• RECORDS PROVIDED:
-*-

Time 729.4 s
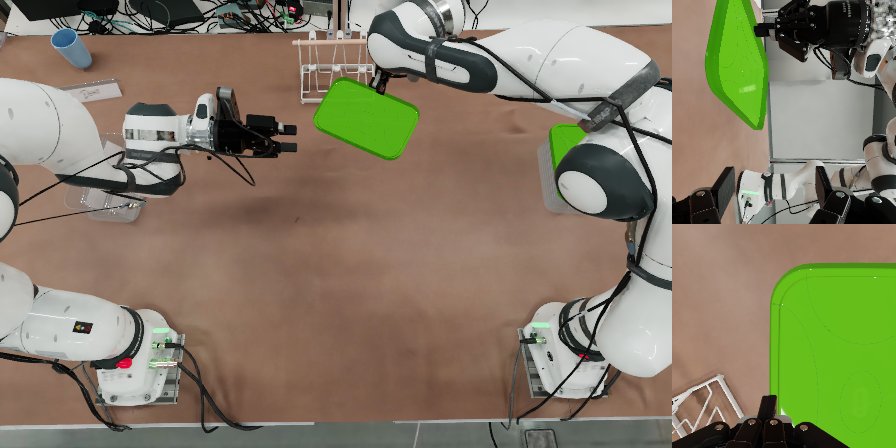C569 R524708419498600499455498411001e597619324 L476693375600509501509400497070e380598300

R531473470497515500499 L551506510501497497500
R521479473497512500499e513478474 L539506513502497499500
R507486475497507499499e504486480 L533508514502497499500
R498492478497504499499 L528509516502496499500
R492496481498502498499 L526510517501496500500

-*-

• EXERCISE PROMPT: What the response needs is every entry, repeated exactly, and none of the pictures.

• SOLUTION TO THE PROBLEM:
Time 729.4 s
C569 R524708419498600499455498411001e597619324 L476693375600509501509400497070e380598300

R531473470497515500499 L551506510501497497500
R521479473497512500499e513478474 L539506513502497499500
R507486475497507499499e504486480 L533508514502497499500
R498492478497504499499 L528509516502496499500
R492496481498502498499 L526510517501496500500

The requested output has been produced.